OSHA recommends that employers of outdoor construction workers inform those workers of the risks of exposure to the Zika virus through mosquito bites, and train them to protect themselves. The provision of insect repellents is a significant step an employer can take.
“I cannot stress enough the importance for patients to take all the necessary precautions to limit their exposure and reduce the risk of contracting the Zika virus, when traveling to regions with known Zika outbreaks,” says Dr. Richard Mersberger, a family physician with North Atlanta Primary Care. “Since the individual often has no symptoms following exposure to the virus, or symptoms similar to most other viral infections, it is important for patients to recognize those potential symptoms.”
Regarding insect repellents, OSHA suggests the use of repellents containing an EPA-registered active ingredient. Research suggests that repellents containing DEET (N,N-diethyl-m-toluamide) or picaridin (KBR 3023) typically provide longer lasting protection than the other products, and oil of lemon eucalyptus (p-menthane-3,8-diol) provides longer lasting protection than other plant-based repellents. Permethrin is another long-lasting repellent that is intended for application to clothing and gear, but not directly to skin.

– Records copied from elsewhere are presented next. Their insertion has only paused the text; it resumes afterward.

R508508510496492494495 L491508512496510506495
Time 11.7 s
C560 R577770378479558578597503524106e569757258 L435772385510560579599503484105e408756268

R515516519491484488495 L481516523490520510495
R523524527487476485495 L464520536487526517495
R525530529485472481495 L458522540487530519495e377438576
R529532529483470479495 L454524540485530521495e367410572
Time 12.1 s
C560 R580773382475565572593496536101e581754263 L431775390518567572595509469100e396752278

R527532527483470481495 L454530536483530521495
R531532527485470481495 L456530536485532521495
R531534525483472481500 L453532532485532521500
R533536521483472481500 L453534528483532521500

In general, the more active ingredient (higher concentration) a repellent contains, the longer it will protect against mosquito bites, OSHA says. Choose a repellent that provides protection for the time spent outdoors. Never spray aerosol or pump products in enclosed areas, and never directly on the face. (Spray it on the hands, and then spread it on the face, avoiding contact with eyes and mouth.)
Outdoor construction workers may need to use sunscreen in conjunction with insect repellent. However, due to a decrease in SPF when using a DEET-containing insect repellent after applying sunscreen, users may need to reapply the sunscreen more frequently.

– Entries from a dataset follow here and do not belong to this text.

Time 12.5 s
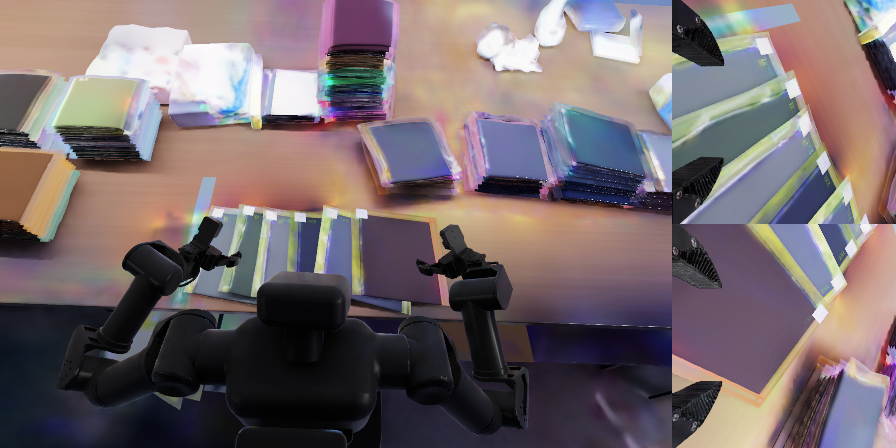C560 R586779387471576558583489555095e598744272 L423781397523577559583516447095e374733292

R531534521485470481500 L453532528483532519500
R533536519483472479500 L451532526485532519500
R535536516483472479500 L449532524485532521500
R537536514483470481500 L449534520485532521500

Clothing and other personal protection equipment can play a role as well, says OSHA. Workers should be provided with and encouraged to wear clothing that covers their hands, arms, legs, and other exposed skin. This would include hats with mosquito netting to protect the face and neck. Socks should cover the ankles and lower legs.
In warm weather, workers should be encouraged to wear lightweight, loose-fitting clothing to protect against the sun’s harmful rays and create a barrier to mosquitoes.

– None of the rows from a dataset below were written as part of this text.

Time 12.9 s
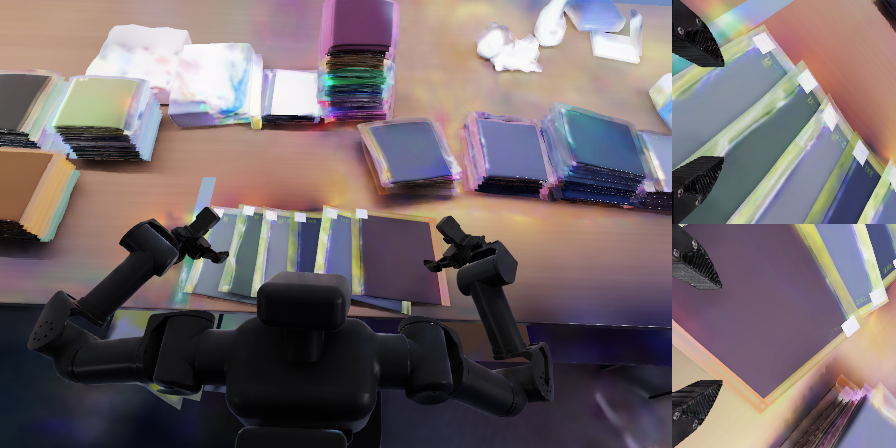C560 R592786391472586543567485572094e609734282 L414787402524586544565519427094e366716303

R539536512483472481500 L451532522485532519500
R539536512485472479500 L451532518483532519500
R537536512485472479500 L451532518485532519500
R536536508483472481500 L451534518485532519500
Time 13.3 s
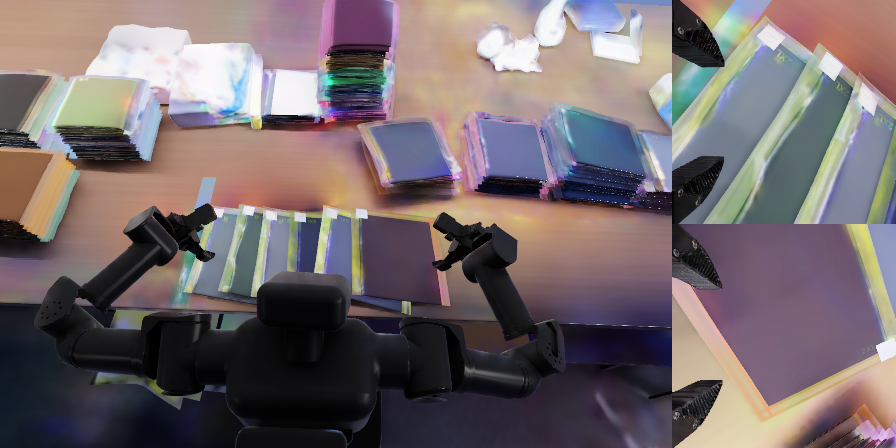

OSHA also suggests that, if requested by a worker, an employer consider reassigning anyone who indicates she is or may become pregnant, or who is male and has a sexual partner who is or may become pregnant, to indoor tasks to reduce their risk of mosquito bites.
The CDC offers the following advice for overall prevention of Zika, for which no vaccine currently exists.
- Wear long-sleeved shirts and long pants.
- Treat your clothing and gear with permethrin or buy pre-treated items.
- Use Environmental Protection Agency (EPA)-registered insect repellents with one of the following active ingredients: DEET, picaridin, IR3535, oil of lemon eucalyptus or para-menthane-diol, or 2-undecanone. Always follow the product label instructions. When used as directed, these insect repellents are proven safe and effective even for pregnant and breastfeeding women.
- Do not use insect repellents on babies younger than 2 months.
- Do not use products containing oil of lemon eucalyptus or para-menthane-diol on children younger than 3 years.
- Stay in places with air conditioning and window and door screens to keep mosquitoes outside.
- Take steps to control mosquitoes inside and outside your home.
- Mosquito netting can be used to cover babies younger than 2 months old in carriers, strollers, or cribs.
- Sleep under a mosquito bed net, if air conditioned or screened rooms are not available, or if sleeping outdoors.
- Prevent sexual transmission of Zika by using condoms or not having sex.